It started in 1985 as Duffy’s Drafthouse in Lake Park, a modest concept with four featured sandwiches and, by the time it drew Paul Emmett’s attention, four restaurants in the mix. But Paul, who bought a controlling interest in 2001, saw beyond the hot ham and cheese and ice-cold beer on tap that the Drafthouse touted.
He changed the concept to Duffy’s Sports Grill in 2003, capitalizing on the diverse base of sports fans in South Florida (even though Paul confessed to being clueless about sports). He brought a food-first philosophy to the menu with the help of corporate executive chef Eric Parker, who’s been with the company 22 years. And he expanded the brand, turning Duffy’s into the largest family-owned restaurant company in the Southeast.
Most important, son Jason says, he infused his restaurants with core commitments to quality, value, hospitality and community—a combination that drives faithful customers to the 34 Duffy’s across Florida. How faithful? More than 600,000 members possess the famed Duffy’s MVP card, a loyalty program that gives customers access to coupons and discounts, call-ahead seating, complimentary birthday gifts and more.
It’s with great pride that Jason has carried forward—and expanded—Paul’s vision since taking over as company president after his father died from bile duct cancer in February 2015 at age 62.

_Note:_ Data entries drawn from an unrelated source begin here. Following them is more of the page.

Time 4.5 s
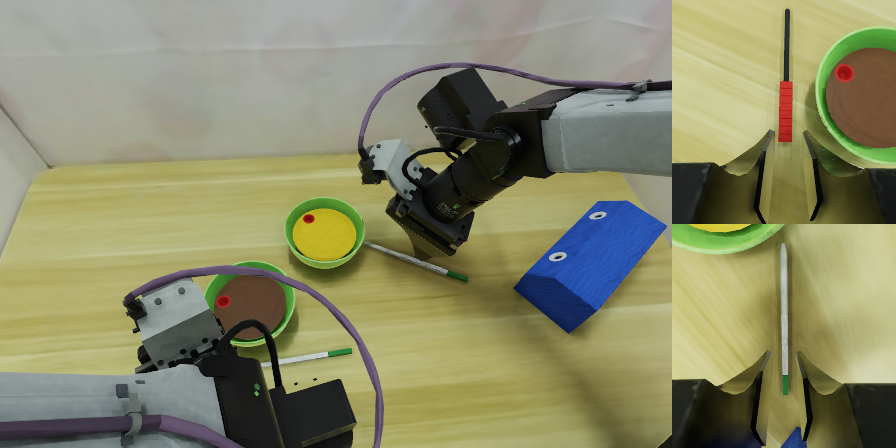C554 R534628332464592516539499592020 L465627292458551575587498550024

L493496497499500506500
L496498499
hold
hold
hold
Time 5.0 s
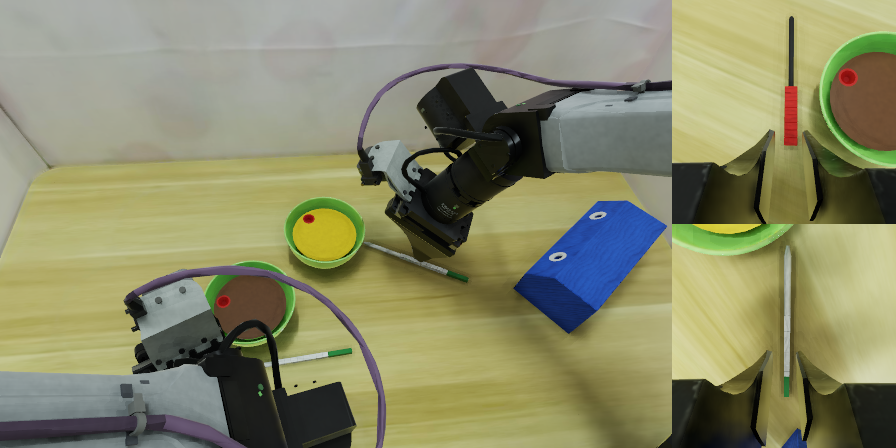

“He battled it for 18 months; you hope for the best, but he was realistic,” says Jason, who worked with Paul for the better part of 12 years. “We used that time to prepare. He spent a lot of time making sure the company was solid, that the plan was in place. He did the hard work by establishing the foundation and corporate beliefs that, literally, are written on the walls of our restaurants.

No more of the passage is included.